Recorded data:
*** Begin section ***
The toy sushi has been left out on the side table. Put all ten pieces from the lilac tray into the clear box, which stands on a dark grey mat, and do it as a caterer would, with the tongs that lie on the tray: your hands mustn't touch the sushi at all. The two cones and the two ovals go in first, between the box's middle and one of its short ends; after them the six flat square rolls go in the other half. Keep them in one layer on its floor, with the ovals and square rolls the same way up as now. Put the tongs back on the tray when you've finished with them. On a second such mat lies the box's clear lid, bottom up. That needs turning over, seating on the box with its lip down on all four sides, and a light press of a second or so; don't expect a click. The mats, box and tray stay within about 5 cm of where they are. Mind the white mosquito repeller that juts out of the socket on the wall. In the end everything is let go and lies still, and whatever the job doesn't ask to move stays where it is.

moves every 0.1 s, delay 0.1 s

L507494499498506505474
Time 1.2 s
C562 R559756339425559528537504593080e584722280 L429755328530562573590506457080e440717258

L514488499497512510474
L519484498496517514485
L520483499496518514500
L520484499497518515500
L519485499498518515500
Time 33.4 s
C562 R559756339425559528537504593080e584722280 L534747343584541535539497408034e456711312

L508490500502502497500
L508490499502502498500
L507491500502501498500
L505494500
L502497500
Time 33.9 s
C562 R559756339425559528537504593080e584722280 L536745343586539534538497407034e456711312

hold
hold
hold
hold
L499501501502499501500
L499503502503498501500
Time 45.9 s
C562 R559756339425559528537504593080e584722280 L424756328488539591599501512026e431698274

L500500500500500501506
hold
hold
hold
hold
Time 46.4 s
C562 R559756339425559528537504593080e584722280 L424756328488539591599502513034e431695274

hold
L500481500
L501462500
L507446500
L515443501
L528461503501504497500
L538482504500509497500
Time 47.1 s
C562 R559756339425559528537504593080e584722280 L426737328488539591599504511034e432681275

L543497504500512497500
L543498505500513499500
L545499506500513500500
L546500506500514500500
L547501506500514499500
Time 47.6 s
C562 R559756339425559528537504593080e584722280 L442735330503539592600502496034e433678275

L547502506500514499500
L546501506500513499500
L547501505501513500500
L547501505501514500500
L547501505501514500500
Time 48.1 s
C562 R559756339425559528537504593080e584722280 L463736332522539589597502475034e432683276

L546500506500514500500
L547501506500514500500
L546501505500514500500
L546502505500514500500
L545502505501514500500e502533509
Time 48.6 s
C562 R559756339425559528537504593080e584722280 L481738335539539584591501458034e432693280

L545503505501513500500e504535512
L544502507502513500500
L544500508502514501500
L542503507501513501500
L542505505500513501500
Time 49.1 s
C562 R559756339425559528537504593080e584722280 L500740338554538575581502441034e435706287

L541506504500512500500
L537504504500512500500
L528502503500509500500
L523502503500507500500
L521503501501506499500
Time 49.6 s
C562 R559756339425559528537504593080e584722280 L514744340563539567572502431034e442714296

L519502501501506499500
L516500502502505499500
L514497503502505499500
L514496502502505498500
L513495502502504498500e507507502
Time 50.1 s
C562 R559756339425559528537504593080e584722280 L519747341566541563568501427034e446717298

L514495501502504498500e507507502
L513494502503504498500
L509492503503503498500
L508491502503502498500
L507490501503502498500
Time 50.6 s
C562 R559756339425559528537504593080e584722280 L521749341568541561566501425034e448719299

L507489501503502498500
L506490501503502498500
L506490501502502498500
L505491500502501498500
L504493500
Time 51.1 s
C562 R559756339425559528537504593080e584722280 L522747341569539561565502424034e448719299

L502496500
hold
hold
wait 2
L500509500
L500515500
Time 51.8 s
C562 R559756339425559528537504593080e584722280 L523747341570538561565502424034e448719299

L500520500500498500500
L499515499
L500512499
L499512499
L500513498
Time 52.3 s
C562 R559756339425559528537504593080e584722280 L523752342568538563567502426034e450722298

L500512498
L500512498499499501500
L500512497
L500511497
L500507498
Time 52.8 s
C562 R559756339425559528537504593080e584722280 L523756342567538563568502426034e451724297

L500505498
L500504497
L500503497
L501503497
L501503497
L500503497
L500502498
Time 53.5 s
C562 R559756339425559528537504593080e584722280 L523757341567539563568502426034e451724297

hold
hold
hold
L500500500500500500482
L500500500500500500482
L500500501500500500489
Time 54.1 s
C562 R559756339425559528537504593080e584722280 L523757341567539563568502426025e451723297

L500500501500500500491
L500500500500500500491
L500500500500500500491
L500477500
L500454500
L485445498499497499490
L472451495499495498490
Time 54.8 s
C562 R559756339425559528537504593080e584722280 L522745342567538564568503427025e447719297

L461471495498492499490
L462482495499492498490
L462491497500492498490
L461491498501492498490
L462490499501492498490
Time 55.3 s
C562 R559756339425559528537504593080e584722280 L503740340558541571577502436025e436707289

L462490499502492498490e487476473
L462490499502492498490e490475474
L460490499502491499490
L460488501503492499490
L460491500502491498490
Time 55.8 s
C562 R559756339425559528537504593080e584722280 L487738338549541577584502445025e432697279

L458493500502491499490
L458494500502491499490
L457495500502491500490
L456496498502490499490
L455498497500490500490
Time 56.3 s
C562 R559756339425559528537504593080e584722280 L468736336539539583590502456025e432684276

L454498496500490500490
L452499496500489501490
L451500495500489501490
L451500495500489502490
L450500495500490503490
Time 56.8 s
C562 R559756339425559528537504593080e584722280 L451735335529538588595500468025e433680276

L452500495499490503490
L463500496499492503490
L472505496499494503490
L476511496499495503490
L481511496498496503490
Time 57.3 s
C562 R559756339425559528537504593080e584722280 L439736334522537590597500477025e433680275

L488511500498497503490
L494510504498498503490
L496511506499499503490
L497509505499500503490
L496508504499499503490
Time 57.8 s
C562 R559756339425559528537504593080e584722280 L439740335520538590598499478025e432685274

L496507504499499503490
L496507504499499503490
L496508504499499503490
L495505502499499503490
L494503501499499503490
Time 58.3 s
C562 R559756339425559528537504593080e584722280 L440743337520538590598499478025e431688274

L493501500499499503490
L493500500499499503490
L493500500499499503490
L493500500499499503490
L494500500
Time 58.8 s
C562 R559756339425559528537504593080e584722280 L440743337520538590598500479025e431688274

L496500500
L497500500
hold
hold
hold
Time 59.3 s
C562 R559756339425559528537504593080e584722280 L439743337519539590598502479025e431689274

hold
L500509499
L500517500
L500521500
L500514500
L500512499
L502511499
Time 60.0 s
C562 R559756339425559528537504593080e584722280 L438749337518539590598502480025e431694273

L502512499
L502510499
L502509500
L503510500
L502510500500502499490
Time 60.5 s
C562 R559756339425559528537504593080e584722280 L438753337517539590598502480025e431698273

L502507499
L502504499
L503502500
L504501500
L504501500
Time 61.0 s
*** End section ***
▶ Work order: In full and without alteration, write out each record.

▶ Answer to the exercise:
The toy sushi has been left out on the side table. Put all ten pieces from the lilac tray into the clear box, which stands on a dark grey mat, and do it as a caterer would, with the tongs that lie on the tray: your hands mustn't touch the sushi at all. The two cones and the two ovals go in first, between the box's middle and one of its short ends; after them the six flat square rolls go in the other half. Keep them in one layer on its floor, with the ovals and square rolls the same way up as now. Put the tongs back on the tray when you've finished with them. On a second such mat lies the box's clear lid, bottom up. That needs turning over, seating on the box with its lip down on all four sides, and a light press of a second or so; don't expect a click. The mats, box and tray stay within about 5 cm of where they are. Mind the white mosquito repeller that juts out of the socket on the wall. In the end everything is let go and lies still, and whatever the job doesn't ask to move stays where it is.

moves every 0.1 s, delay 0.1 s

L507494499498506505474
Time 1.2 s
C562 R559756339425559528537504593080e584722280 L429755328530562573590506457080e440717258

L514488499497512510474
L519484498496517514485
L520483499496518514500
L520484499497518515500
L519485499498518515500
Time 33.4 s
C562 R559756339425559528537504593080e584722280 L534747343584541535539497408034e456711312

L508490500502502497500
L508490499502502498500
L507491500502501498500
L505494500
L502497500
Time 33.9 s
C562 R559756339425559528537504593080e584722280 L536745343586539534538497407034e456711312

hold
hold
hold
hold
L499501501502499501500
L499503502503498501500
Time 45.9 s
C562 R559756339425559528537504593080e584722280 L424756328488539591599501512026e431698274

L500500500500500501506
hold
hold
hold
hold
Time 46.4 s
C562 R559756339425559528537504593080e584722280 L424756328488539591599502513034e431695274

hold
L500481500
L501462500
L507446500
L515443501
L528461503501504497500
L538482504500509497500
Time 47.1 s
C562 R559756339425559528537504593080e584722280 L426737328488539591599504511034e432681275

L543497504500512497500
L543498505500513499500
L545499506500513500500
L546500506500514500500
L547501506500514499500
Time 47.6 s
C562 R559756339425559528537504593080e584722280 L442735330503539592600502496034e433678275

L547502506500514499500
L546501506500513499500
L547501505501513500500
L547501505501514500500
L547501505501514500500
Time 48.1 s
C562 R559756339425559528537504593080e584722280 L463736332522539589597502475034e432683276

L546500506500514500500
L547501506500514500500
L546501505500514500500
L546502505500514500500
L545502505501514500500e502533509
Time 48.6 s
C562 R559756339425559528537504593080e584722280 L481738335539539584591501458034e432693280

L545503505501513500500e504535512
L544502507502513500500
L544500508502514501500
L542503507501513501500
L542505505500513501500
Time 49.1 s
C562 R559756339425559528537504593080e584722280 L500740338554538575581502441034e435706287

L541506504500512500500
L537504504500512500500
L528502503500509500500
L523502503500507500500
L521503501501506499500
Time 49.6 s
C562 R559756339425559528537504593080e584722280 L514744340563539567572502431034e442714296

L519502501501506499500
L516500502502505499500
L514497503502505499500
L514496502502505498500
L513495502502504498500e507507502
Time 50.1 s
C562 R559756339425559528537504593080e584722280 L519747341566541563568501427034e446717298

L514495501502504498500e507507502
L513494502503504498500
L509492503503503498500
L508491502503502498500
L507490501503502498500
Time 50.6 s
C562 R559756339425559528537504593080e584722280 L521749341568541561566501425034e448719299

L507489501503502498500
L506490501503502498500
L506490501502502498500
L505491500502501498500
L504493500
Time 51.1 s
C562 R559756339425559528537504593080e584722280 L522747341569539561565502424034e448719299

L502496500
hold
hold
wait 2
L500509500
L500515500
Time 51.8 s
C562 R559756339425559528537504593080e584722280 L523747341570538561565502424034e448719299

L500520500500498500500
L499515499
L500512499
L499512499
L500513498
Time 52.3 s
C562 R559756339425559528537504593080e584722280 L523752342568538563567502426034e450722298

L500512498
L500512498499499501500
L500512497
L500511497
L500507498
Time 52.8 s
C562 R559756339425559528537504593080e584722280 L523756342567538563568502426034e451724297

L500505498
L500504497
L500503497
L501503497
L501503497
L500503497
L500502498
Time 53.5 s
C562 R559756339425559528537504593080e584722280 L523757341567539563568502426034e451724297

hold
hold
hold
L500500500500500500482
L500500500500500500482
L500500501500500500489
Time 54.1 s
C562 R559756339425559528537504593080e584722280 L523757341567539563568502426025e451723297

L500500501500500500491
L500500500500500500491
L500500500500500500491
L500477500
L500454500
L485445498499497499490
L472451495499495498490
Time 54.8 s
C562 R559756339425559528537504593080e584722280 L522745342567538564568503427025e447719297

L461471495498492499490
L462482495499492498490
L462491497500492498490
L461491498501492498490
L462490499501492498490
Time 55.3 s
C562 R559756339425559528537504593080e584722280 L503740340558541571577502436025e436707289

L462490499502492498490e487476473
L462490499502492498490e490475474
L460490499502491499490
L460488501503492499490
L460491500502491498490
Time 55.8 s
C562 R559756339425559528537504593080e584722280 L487738338549541577584502445025e432697279

L458493500502491499490
L458494500502491499490
L457495500502491500490
L456496498502490499490
L455498497500490500490
Time 56.3 s
C562 R559756339425559528537504593080e584722280 L468736336539539583590502456025e432684276

L454498496500490500490
L452499496500489501490
L451500495500489501490
L451500495500489502490
L450500495500490503490
Time 56.8 s
C562 R559756339425559528537504593080e584722280 L451735335529538588595500468025e433680276

L452500495499490503490
L463500496499492503490
L472505496499494503490
L476511496499495503490
L481511496498496503490
Time 57.3 s
C562 R559756339425559528537504593080e584722280 L439736334522537590597500477025e433680275

L488511500498497503490
L494510504498498503490
L496511506499499503490
L497509505499500503490
L496508504499499503490
Time 57.8 s
C562 R559756339425559528537504593080e584722280 L439740335520538590598499478025e432685274

L496507504499499503490
L496507504499499503490
L496508504499499503490
L495505502499499503490
L494503501499499503490
Time 58.3 s
C562 R559756339425559528537504593080e584722280 L440743337520538590598499478025e431688274

L493501500499499503490
L493500500499499503490
L493500500499499503490
L493500500499499503490
L494500500
Time 58.8 s
C562 R559756339425559528537504593080e584722280 L440743337520538590598500479025e431688274

L496500500
L497500500
hold
hold
hold
Time 59.3 s
C562 R559756339425559528537504593080e584722280 L439743337519539590598502479025e431689274

hold
L500509499
L500517500
L500521500
L500514500
L500512499
L502511499
Time 60.0 s
C562 R559756339425559528537504593080e584722280 L438749337518539590598502480025e431694273

L502512499
L502510499
L502509500
L503510500
L502510500500502499490
Time 60.5 s
C562 R559756339425559528537504593080e584722280 L438753337517539590598502480025e431698273

L502507499
L502504499
L503502500
L504501500
L504501500
Time 61.0 s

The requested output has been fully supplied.